In 2019, BNEF said that oil demand is projected to exceed 100 million barrels a day, with almost all of it in refined products such as gasoline and diesel.
Refiners make their money on the difference or “spread” between oil prices and the prices of refined products. This has fluctuated around $5 a barrel for the past 20 years, creating a “value pool” of as much as $250 billion a year, Bloomberg said.
“Looking forward, refiners are faced with a more challenging and complex market,” BNEF said. “Demand growth across different products is beginning to diverge, and significant capacity additions in Asia and the Middle East will impact margins and trade flows for fuels and petrochemicals.”
The refining sector is facing a series of shifts and uncertainties. One of the biggest is a change in crude supply toward lighter, sweeter grades.
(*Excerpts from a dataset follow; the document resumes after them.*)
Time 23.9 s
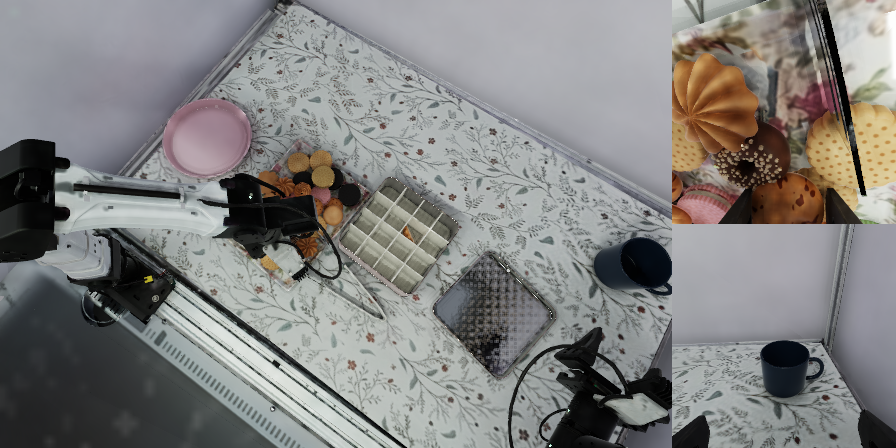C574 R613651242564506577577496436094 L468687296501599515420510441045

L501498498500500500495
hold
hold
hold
The International Energy Agency forecasts that almost all incremental oil supply to 2040 will come from shale oil, which is of a lighter grade, and light natural gas liquids.
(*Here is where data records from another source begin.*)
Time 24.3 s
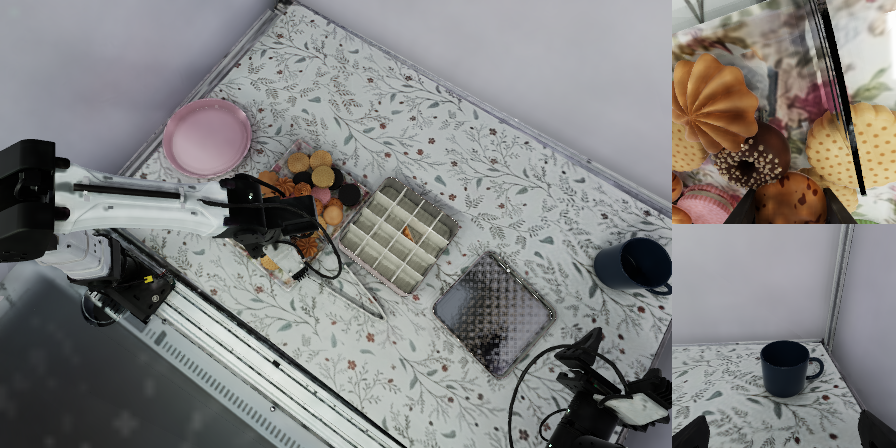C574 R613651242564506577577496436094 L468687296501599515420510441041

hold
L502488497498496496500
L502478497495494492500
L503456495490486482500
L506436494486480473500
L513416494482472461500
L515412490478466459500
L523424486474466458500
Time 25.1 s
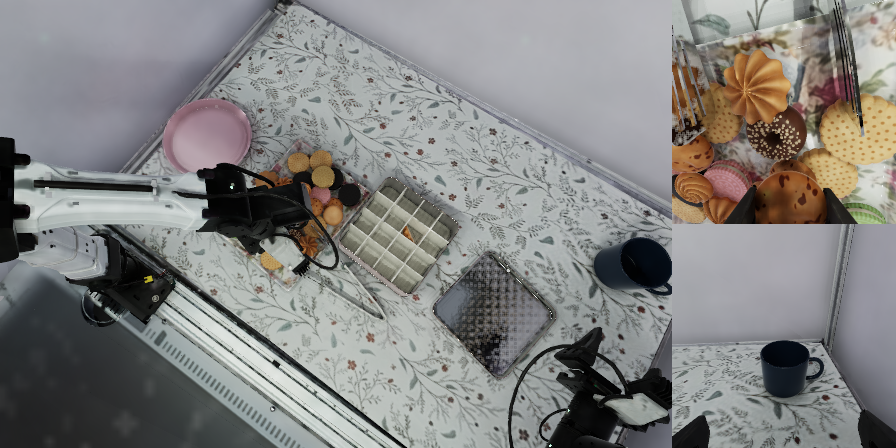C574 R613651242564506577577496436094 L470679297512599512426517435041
This will shift refiners impact profitability and threaten investments in complex, heavy crude plants, BNEF said.
The biggest near-term uncertainty is the new requirement reducing sulfur levels in marine fuels. The International Maritime Organization is requiring the sulfur content to drop to 0.5 percent from the 3.5 percent cap beginning in 2020.
“This will trigger a considerable shift in demand as the shipping market migrates to new, compliant fuels,” BNEF said.
Another uncertainty for the refining sector going forward is how quickly and to what level electrical vehicles will penetrate the market. Road fuels account for about half of all refined oil. “We expect this trend to have a growing impact on refined product demand over the next 10-20 years, forcing refiners to reduce fuel yields.”